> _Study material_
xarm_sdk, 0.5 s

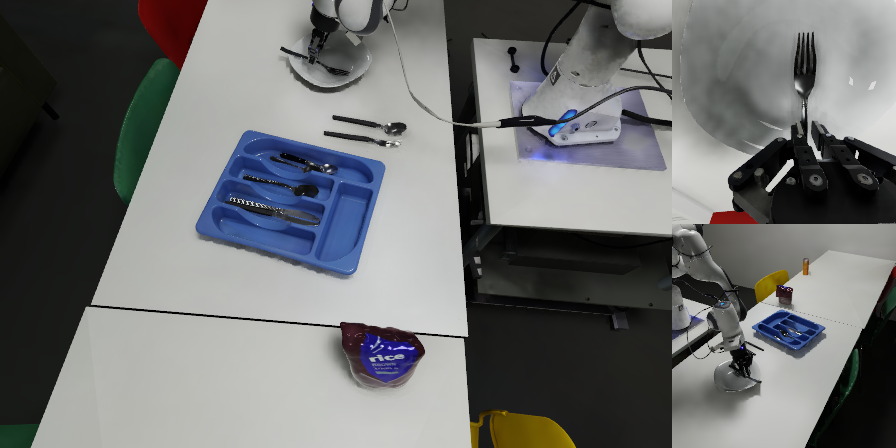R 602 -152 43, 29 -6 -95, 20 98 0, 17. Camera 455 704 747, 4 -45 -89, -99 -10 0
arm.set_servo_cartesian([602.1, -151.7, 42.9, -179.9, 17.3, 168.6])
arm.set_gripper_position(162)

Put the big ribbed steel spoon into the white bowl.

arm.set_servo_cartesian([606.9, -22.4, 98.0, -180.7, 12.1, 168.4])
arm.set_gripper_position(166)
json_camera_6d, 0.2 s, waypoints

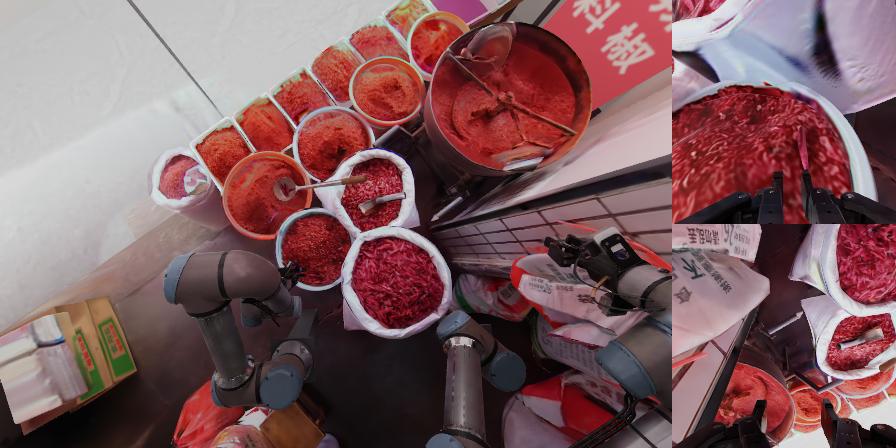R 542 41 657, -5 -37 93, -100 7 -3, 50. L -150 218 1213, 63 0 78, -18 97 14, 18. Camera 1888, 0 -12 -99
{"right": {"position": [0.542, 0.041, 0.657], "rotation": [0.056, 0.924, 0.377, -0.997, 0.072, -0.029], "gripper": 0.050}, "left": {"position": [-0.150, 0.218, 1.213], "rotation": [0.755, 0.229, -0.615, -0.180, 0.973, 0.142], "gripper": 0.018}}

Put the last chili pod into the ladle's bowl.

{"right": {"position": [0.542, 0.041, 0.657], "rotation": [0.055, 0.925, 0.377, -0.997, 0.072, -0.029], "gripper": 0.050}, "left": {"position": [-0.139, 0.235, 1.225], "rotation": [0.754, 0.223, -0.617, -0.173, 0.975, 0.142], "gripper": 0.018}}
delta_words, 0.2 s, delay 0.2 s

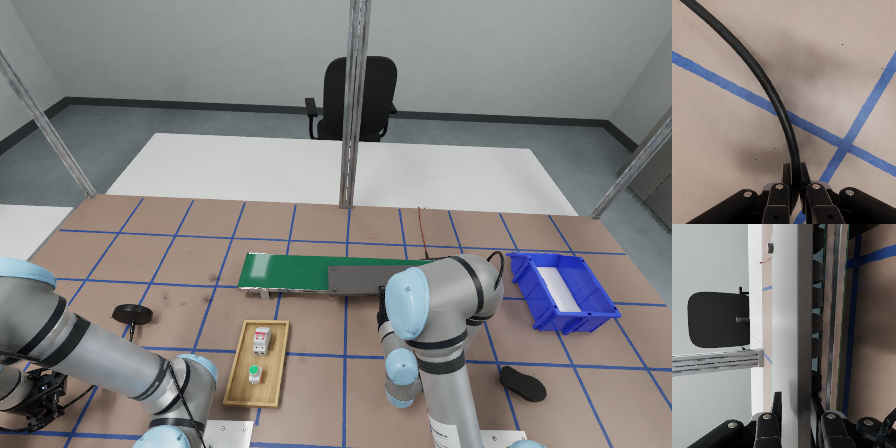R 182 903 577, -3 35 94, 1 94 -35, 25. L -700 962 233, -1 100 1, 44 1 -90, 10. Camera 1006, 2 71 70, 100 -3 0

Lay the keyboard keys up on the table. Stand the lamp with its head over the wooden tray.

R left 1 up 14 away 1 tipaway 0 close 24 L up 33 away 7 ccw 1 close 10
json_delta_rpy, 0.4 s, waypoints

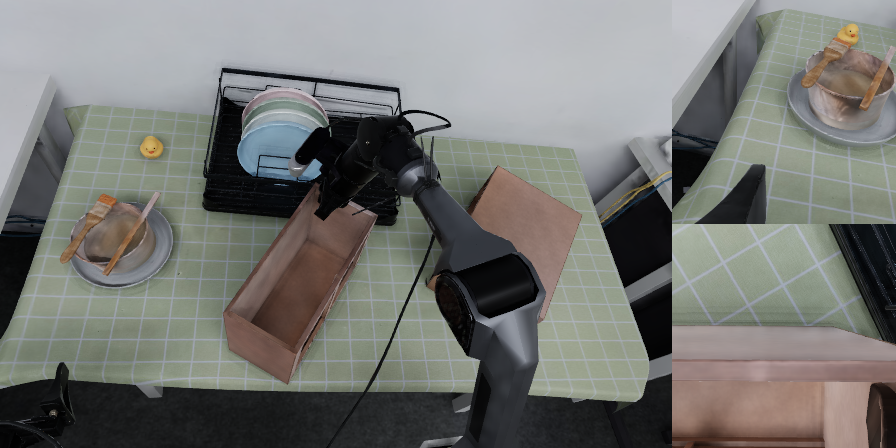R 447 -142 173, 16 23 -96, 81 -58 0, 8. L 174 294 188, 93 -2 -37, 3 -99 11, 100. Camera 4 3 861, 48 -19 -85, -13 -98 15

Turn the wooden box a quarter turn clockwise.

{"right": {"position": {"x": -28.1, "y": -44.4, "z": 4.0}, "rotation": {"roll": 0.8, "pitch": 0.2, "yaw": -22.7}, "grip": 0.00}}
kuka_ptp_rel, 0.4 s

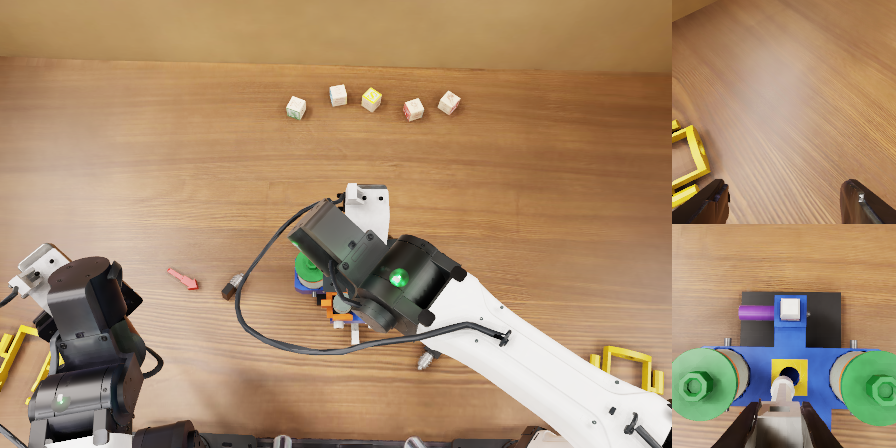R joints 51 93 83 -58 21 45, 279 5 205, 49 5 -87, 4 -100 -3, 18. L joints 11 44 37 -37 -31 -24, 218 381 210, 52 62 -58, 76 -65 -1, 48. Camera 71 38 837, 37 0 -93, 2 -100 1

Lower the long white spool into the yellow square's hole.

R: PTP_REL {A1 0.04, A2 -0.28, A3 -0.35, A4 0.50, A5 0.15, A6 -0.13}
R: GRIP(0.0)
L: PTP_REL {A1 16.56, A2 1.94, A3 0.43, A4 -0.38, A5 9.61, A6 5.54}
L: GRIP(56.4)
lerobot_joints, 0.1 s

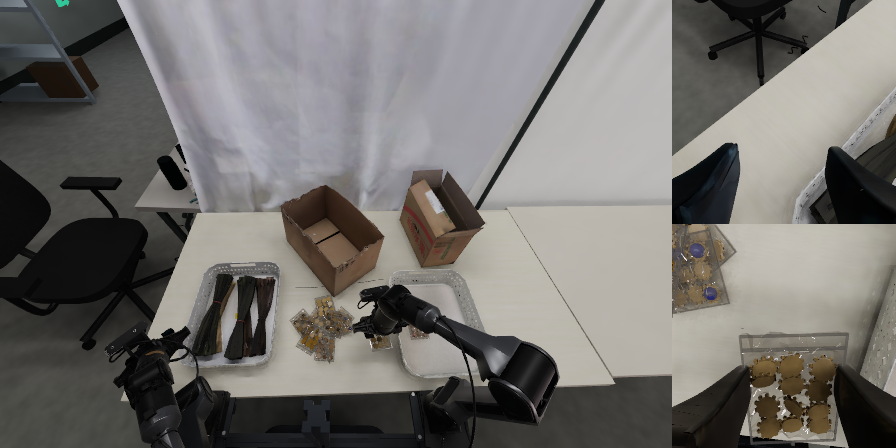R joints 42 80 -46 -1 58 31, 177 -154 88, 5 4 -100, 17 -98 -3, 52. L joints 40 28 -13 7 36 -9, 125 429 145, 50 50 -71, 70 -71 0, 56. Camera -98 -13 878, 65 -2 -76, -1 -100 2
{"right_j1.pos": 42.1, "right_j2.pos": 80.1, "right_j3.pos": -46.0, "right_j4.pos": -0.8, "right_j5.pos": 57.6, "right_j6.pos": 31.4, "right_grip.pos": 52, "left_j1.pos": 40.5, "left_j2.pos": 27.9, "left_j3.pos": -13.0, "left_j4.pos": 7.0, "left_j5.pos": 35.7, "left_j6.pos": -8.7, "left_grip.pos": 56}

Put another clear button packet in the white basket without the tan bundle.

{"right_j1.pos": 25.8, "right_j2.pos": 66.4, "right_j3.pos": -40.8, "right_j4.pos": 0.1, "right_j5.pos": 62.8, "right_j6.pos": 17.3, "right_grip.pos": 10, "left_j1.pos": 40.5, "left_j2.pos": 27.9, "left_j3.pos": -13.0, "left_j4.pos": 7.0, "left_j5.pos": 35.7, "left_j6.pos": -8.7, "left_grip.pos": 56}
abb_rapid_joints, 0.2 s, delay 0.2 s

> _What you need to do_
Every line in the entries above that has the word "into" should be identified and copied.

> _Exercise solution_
Put the big ribbed steel spoon into the white bowl.
Put the last chili pod into the ladle's bowl.
Lower the long white spool into the yellow square's hole.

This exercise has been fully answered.